From this article, let’s turn now to what The New York Times regards as coverage of Mayor Nagin’s handling of the Katrina crisis. Bear in mind that this article comes a full three weeks after the first one—which is to say that it comes after volumes of evidence of Nagin’s manifest incompetence in the wake of the hurricane. It also comes after his decision to repopulate New Orleans contrary to the advice of federal authorities--before the levees were repaired and as a second hurricane approached. And it follows his abrupt and chaotic reversal of that decision under pressure of the authorities he’s spent the last three weeks deriding (and praising and deriding as political expediency dictates).

Read carefully, the article provides ample evidence of Nagin’s laziness, inattention, and propensity for sheer mercenary political calculation. What is remarkable is that having offered just this evidence, it quotes sources desperately willing to make a veritable flood of excuses for Nagin—excuses, we might say, piled high enough to drown a city twice over. I've listed some of these below, preceding each with a translation into plain English.

1. Plain English: Nagin screwed up. Excuse-English:But “they say with pride here” that that just makes Nagin “plain different.”

2. Plain English:Before the crisis Ray "Cable Guy" Nagin had less experience with politics, disaster control, or even common sense than Michael “Arabian Horses” Brown. Excuse-English: “Mostly, he seems to be unapologetically making it up as he goes along….” “That kind of bravado is classic Nagin, an unorthodox politician of 49 who was a top cable executive before he ran for mayor three years ago…” “Others attribute his stumbles to an unfamiliarity with practical politics that pre-dated Hurricane Katrina.”

3. Plain English:He made a moronic judgment threatening thousands of lives and dogmatically stuck by it despite its transparently moronic quality. Excuse-English:“He retreated with sword raised.”

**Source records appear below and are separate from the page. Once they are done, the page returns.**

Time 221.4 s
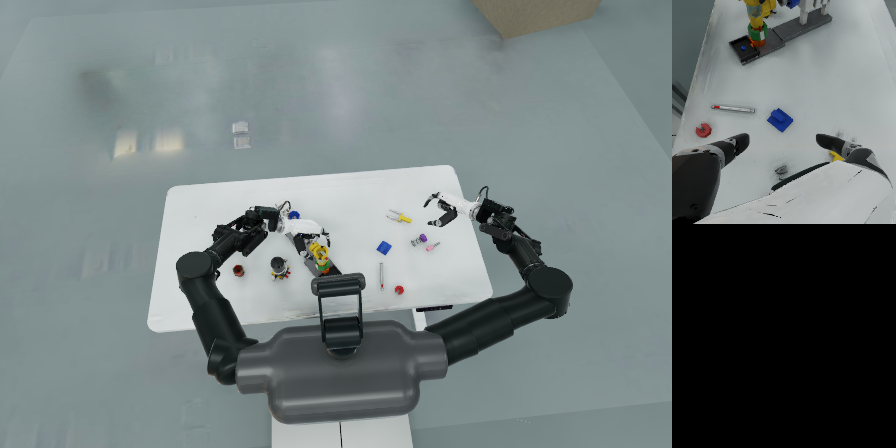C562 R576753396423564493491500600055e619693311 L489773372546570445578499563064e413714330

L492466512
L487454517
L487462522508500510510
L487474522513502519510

4. Plain English:He is willing to gamble with people’s lives out of sheer political expediency. Excuse-English:“Those who know Mr. Nagin and know New Orleans attribute his rush [to repopulate New Orleans] to three factors: Nagin chemistry, politics and race, with a dash of civic pride thrown in.”

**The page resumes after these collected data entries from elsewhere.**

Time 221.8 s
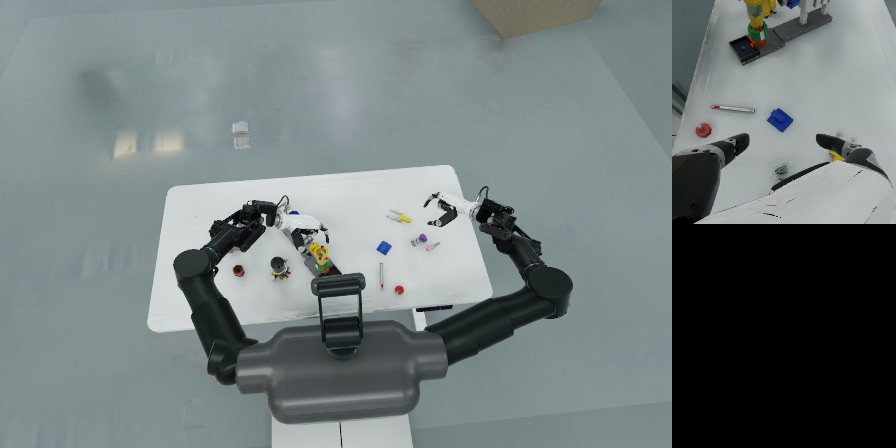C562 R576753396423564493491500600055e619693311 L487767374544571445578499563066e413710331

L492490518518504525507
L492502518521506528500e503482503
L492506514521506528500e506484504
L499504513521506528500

5. Plain English He is great at dishing out criticism but can’t bear to take any. Excuse-English:“Mr, Nagin, who declined to be interviewed for this article, maintains that politics was not his motive in trying to reopen his city quickly.”

6. Plain English: He seems to think that he is immune from criticism or the application of standards, and for some odd reason, many people seem to agree with him. Excuse-English: “Instead of facing political oblivion, Mr. Nagin has emerged as something of a folk hero…” Mr. Nagin was nothing but “a victim of Washington and Ms. Blanco, whose reputation has suffered while his seems to be holding.” “You experience accountability in other places…Here, while everybody wants something from government, nobody expects something from government.”
There is, however, one straightforward passage that puts all of the preceding in perspective:
Mr. Nagin did not get everyone out, did not fire up the school buses for evacuees, did not have enough food or water for them in the Superdrome or the convention center, did not protect people adequately and let the looters loot so he could make rescues the priority.
What we have here, in short, is a repetition of the Michael Moore phenomenon: an irresponsible demagogue who achieves hero status despite his irresponsibility as liberals make excuses for him--in full awareness of that irresponsibility.

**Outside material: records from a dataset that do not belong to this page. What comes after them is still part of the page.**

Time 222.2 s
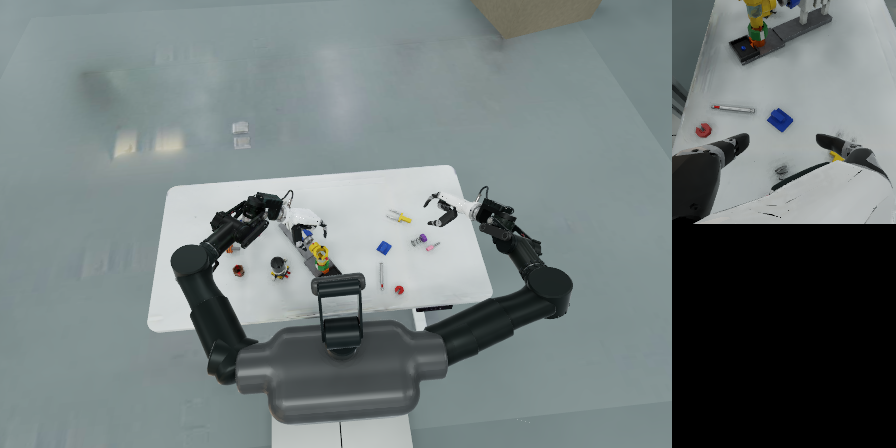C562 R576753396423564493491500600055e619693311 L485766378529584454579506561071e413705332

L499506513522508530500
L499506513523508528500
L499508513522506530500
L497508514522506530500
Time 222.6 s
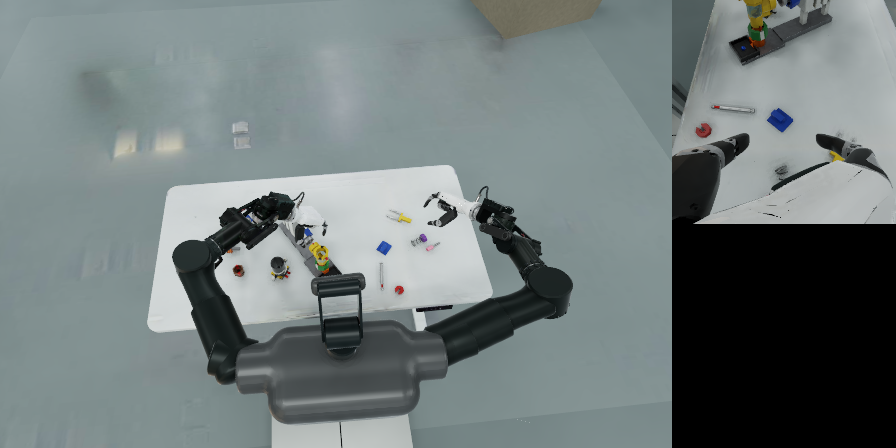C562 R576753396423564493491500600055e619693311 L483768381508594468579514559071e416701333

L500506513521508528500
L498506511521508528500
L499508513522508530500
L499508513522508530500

None of what I’ve said here should be construed as exoneration of the Bush Administration. An Administration that habitually confuses nepotism and merit deserves what this Administration is getting. But it would take coals to Newcastle at this point to join in that particular chorus of condemnation. Bush deserves criticism, but when it comes to that, cosi fan tutte: they all do it. Shouldn’t the standards of criticism that apply to Bush apply to Nagin? More modestly, wouldn’t it be nice to apply some standards rather than none?